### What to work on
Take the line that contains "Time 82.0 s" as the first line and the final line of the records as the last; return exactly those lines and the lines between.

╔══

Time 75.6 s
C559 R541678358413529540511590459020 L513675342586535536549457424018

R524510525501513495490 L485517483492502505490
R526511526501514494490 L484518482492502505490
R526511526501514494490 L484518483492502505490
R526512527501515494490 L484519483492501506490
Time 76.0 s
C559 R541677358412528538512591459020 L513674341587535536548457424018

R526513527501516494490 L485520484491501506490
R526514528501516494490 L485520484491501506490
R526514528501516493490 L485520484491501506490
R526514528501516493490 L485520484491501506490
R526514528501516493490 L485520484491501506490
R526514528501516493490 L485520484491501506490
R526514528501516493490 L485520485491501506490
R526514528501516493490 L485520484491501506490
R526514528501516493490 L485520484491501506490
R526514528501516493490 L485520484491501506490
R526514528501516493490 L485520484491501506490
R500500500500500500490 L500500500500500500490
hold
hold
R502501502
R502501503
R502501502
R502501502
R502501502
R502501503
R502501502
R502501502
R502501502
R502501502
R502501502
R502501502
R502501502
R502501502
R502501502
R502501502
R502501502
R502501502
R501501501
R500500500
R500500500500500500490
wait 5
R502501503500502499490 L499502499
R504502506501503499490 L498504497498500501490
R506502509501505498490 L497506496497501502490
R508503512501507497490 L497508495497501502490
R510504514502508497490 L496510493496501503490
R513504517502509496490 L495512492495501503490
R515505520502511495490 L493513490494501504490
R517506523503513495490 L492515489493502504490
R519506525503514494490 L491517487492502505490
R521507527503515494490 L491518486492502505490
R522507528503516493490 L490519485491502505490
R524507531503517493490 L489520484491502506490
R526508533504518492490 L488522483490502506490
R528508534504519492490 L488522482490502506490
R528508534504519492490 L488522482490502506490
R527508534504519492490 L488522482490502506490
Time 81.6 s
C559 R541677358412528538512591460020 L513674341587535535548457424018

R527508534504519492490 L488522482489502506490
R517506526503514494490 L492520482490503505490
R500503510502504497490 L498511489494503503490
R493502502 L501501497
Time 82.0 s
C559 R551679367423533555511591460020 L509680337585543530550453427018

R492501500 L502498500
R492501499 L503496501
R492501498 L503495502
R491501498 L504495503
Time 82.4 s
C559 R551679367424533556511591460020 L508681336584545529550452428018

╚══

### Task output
Time 82.0 s
C559 R551679367423533555511591460020 L509680337585543530550453427018

R492501500 L502498500
R492501499 L503496501
R492501498 L503495502
R491501498 L504495503
Time 82.4 s
C559 R551679367424533556511591460020 L508681336584545529550452428018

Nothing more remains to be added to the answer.